Imaginen un negocio en qué cada día, al levantar la persiana, sepamos que como mucho solo el 50% de nuestros clientes estarán conformes con nuestros productos. Pero de este 50%, no todos tendrán el producto que deseaban; calculemos a ojo que, de hecho, contentos y satisfechos como para hablar bien de nosotros o volver a la tienda sean el 25%, el 30%, el 35% como mucho, del total de la clientela. Un negocio así es insostenible.
Pues bien, eso es la justicia. De entrada, los que pierden, el 50%, quedarán descontentos; de la otra mitad, que gana, muchos considerarán que lo que se les ha reconocido es insuficiente, tardío o meramente simbólico.
En estas circunstancias, ¿cómo puede sobrevivir la justicia? Solo sobrevive si se legitima por los resultados, es decir, si se puede confiar en ella. Si sus resultados son fruto de la aplicación de la ley democrática, es decir, si la ley es aplicada en correspondencia a los tiempos actuales. Ni más ni menos que lo que dice el Código Civil.
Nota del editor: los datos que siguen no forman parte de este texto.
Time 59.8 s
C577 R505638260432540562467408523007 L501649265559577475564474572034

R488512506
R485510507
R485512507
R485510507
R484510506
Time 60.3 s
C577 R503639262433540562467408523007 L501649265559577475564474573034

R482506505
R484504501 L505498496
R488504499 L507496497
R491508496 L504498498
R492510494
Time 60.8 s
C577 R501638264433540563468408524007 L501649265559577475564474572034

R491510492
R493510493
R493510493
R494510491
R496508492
Para afirmar la calidad de algo o de un servicio hay que conocerlos. Las encuestas de percepción de un buen servicio imparcial e independiente de justicia no parecen el mejor apoyo para sostener que, más allá de los escándalos y arbitrariedades, la justicia va bien. Cuando menos, es la percepción ciudadana.
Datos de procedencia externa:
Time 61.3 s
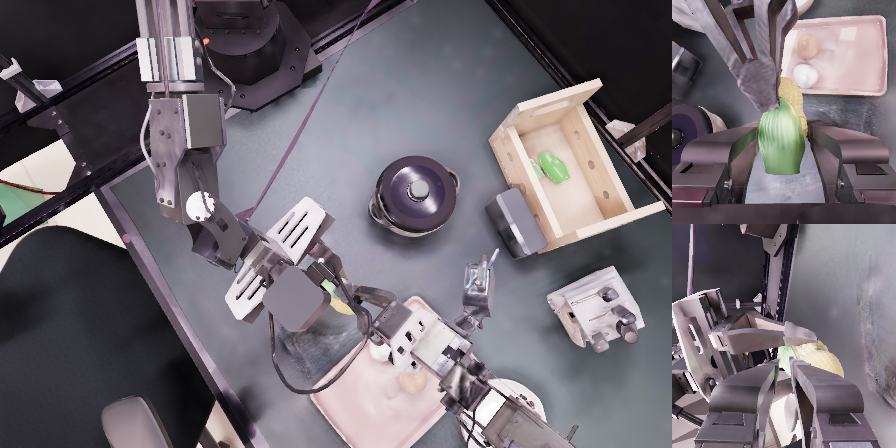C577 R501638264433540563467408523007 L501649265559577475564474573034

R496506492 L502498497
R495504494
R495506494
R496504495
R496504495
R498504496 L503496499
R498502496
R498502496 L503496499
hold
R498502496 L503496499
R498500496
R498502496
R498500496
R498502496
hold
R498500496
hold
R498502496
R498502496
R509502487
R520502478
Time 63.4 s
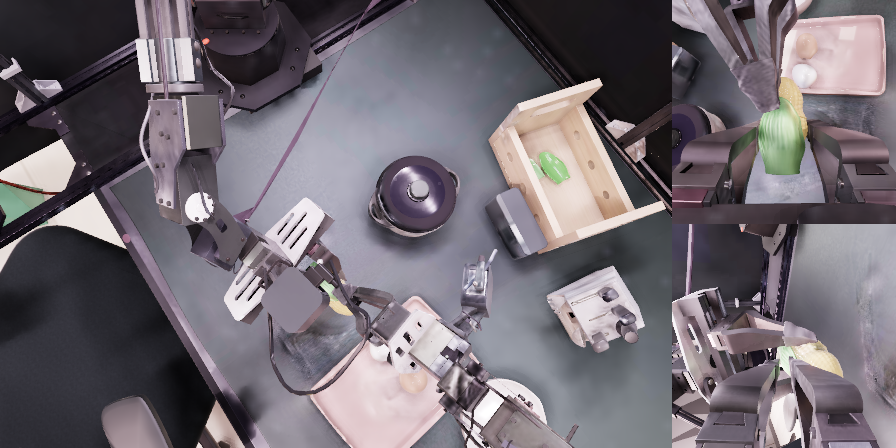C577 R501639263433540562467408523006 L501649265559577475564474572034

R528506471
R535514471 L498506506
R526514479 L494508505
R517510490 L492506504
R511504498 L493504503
Ahí van unos ejemplos de la confusión judicial en que yacemos desde hace mucho tiempo, demasiado, circunscritos tan solo a esta semana. Han trascendido, incluso a la prensa internacional, cuestiones como las siguientes: la condena por delito electoral a la alcaldesa de Berga; el archivo de unas diligencias por corrupción privada por apropiarse más de 800.000 € en comisiones, cuando el imputado era el pontífice máximo de Caja Madrid / Bankia; el archivo de la causa por posibles delitos de corrupción relacionados con el caso Castor y, finalmente, la libertad provisional en la caso de La Manada.
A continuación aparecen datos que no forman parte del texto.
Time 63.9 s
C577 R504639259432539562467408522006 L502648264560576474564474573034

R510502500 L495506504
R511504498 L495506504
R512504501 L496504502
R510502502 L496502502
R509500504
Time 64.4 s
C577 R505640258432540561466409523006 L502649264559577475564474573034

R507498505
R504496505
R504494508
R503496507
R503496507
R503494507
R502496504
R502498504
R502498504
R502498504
He excluido las causas que están en el Tribunal Supremo y en el Tribunal Constitucional y que tienen que ver con el procés y con prisiones provisionales que van camino de convertirse en perpetuas. El hecho de que estas sean causas políticas y las mencionadas más arriba no lo sean da el alcance exacto de la crisis de credibilidad del sistema. Sin un aparato judicial creíble, razonablemente aceptado, no cabe sistema que pueda reclamar para sí mismo la condición de Estado social y democrático de derecho, es decir, un Estado en que los derechos y sus garantías son reales y efectivos. No hace falta mencionar ni los juzgados ni las salas emisoras de estas resoluciones ni el nombre de sus titulares, algunos ya bien conocidos por otros asuntos.
Lo lamento por los millares —digo bien— de jueces (y fiscales, abogados y otras personas al servicio de la justicia) que llevan a cabo su trabajo como es debido: razonablemente bien, sobre todo si se tiene en cuenta el maltrato secular que el Estado inflige al sistema judicial. Sin embargo, para que se pueda considerar al sistema democráticamente aceptable, este desempeño, cumplido muchas veces más allá del deber, tiene en la práctica nula eficiencia, porque los escándalos y las arbitrariedades tienen el protagonismo indiscutible.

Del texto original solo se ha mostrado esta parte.